Another in a string of top officials at the General Services Administration was placed on administrative leave Monday, four days after a video that features him joking about the lavish spending at a Las Vegas conference became public.
David Foley, deputy commissioner of the agency’s Public Buildings Service, was placed on leave pending disciplinary review for his conduct at the Western Regions Conference in 2010, the Washington Post reported. Foley appears prominently in the six-minute video clip (pictured right in screen shot above) released last week, which won top prize in a talent contest among employees who attended the four-day event in October 2010. Foley rewarded the employee who stars in the video, 28-year-old Hank Terlaje (pictured left in screen shot above). Terlaje raps in sunglasses about the government tab – $823,000 – to entertain 300 employees at the luxury M Resort Spa Casino. He brags that he will “never be under investigation” for the excess.
The House committee on Oversight and Government Reform circulated the video, which was uncovered by in an investigation by GSA’s Inspector General.
Foley is the eighth GSA leader to be disciplined or fired, or forced to resign since last Monday’s release of a scathing report by Inspector General Brian Miller, whose staff spent a year reviewing spending abuses at the conference. The report forced the resignation of Administrator Martha N. Johnson and the firing of Peck and another Johnson deputy. Four regional commissioners who planned the conference are on administrative leave.
Linda Chero, a former regional commissioner with GSA’s Federal Acquisition Service, was appointed acting buildings service commissioner; her acting deputy is Desa Sealy, a former Building Service associate commissioner.
Despite the year-long investigation that culminated in the report and administrative actions last week, Rep. Darrell Issa, R-Calif., chairman of the House Oversight and Government Reform Committee suggested the administration “knew about this 11 months ago and they didn’t act until the press got wind of it. This is typically what has been happening in this administration. They are only transparent when they are discovered.” He also said the scandal reflected “the waste that exists in a bloated federal government.”
The original press report, however, was in fact spurred by the release of the IG report and leadership collapse.
And on Friday, Politico reported that the big jump in GSA conference spending came under the Bush administration. The cost of similar GSA conferences rocketed from $93,000 in 2004 to $323,855 in 2006, a 248 percent increase. In addition, the previous Bush administration didn’t fire Lurita Doan, a former GSA administrator, until 11 months after the Office of Special Counsel called for her ouster for “engaging in the most pernicious of political activity.”
Many federal workers have weighed in since the GSA scandal, indicating that conferences such as the now-infamous GSA Western states one was well out of the norm of what happens at most government conferences.

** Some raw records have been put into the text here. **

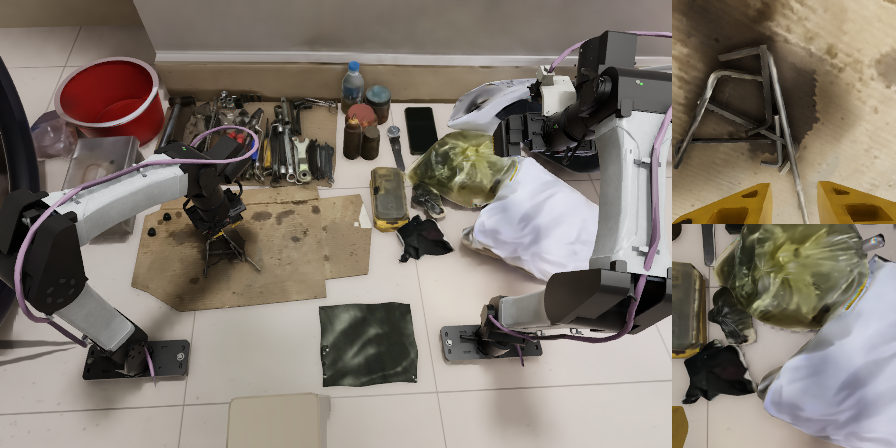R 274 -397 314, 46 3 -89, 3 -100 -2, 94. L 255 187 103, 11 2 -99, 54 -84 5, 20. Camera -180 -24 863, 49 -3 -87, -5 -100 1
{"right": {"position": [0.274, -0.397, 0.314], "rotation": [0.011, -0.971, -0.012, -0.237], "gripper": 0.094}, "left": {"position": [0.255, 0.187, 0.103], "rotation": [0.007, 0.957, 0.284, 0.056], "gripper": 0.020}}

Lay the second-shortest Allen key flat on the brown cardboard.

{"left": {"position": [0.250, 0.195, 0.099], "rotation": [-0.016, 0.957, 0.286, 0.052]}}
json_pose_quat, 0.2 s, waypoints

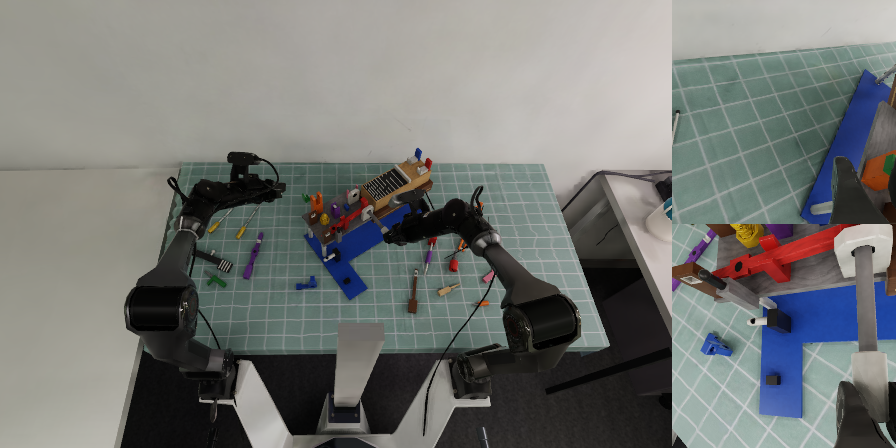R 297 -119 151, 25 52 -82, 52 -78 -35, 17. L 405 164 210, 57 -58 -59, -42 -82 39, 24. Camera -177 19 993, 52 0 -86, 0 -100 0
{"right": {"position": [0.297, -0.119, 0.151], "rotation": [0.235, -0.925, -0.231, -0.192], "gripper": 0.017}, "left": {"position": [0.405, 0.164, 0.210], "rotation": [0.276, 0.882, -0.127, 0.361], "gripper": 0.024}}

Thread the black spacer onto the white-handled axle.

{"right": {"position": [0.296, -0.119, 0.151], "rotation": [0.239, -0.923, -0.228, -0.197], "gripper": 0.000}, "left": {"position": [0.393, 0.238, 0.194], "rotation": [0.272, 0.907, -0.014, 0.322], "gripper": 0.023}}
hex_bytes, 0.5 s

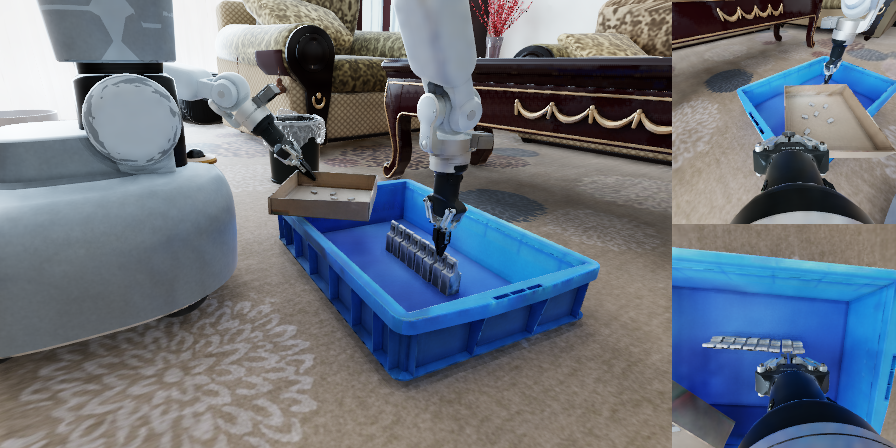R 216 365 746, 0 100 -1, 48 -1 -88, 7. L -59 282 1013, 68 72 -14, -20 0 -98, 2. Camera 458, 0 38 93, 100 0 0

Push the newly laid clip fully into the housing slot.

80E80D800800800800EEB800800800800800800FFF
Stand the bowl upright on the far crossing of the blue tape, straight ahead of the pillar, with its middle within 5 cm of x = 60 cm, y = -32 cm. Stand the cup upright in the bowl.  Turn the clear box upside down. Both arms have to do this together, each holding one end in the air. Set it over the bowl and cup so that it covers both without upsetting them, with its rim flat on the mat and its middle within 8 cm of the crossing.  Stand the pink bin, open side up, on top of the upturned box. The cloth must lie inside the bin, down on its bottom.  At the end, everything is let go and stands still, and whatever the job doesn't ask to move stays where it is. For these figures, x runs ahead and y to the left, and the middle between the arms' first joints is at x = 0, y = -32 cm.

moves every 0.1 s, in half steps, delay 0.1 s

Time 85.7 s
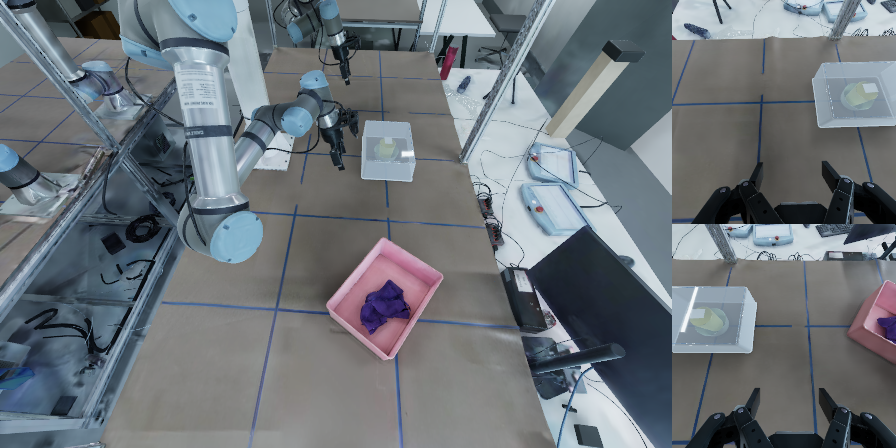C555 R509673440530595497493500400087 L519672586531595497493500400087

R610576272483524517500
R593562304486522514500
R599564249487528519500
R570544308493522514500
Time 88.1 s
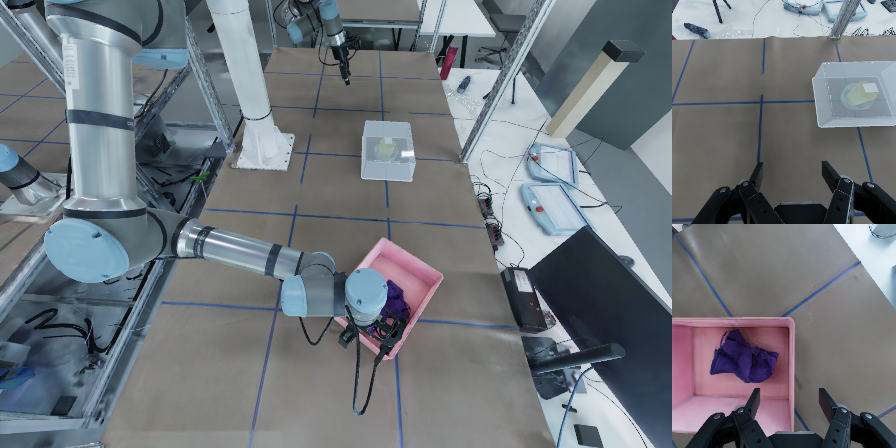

“I can honestly say that the type of activity depicted in the Western Region Conference is far, far from what I have ever experienced working with any agency, including GSA,” wrote Peg Hosky, president of Hosky Communications, on Breaking Gov’s Linked In group discussion page. “It is a shame that Federal workers are all being painted with the same brush. That being said, the number of planning trips to Las Vegas alone makes the story of this conference unbelievable. I can think of no justifiable reason to make more than 1 planning trip for a small, 300 person conference, not to mention eliminating those hotels not offering per diem is a simple phone conversation that doesn’t require a site visit.”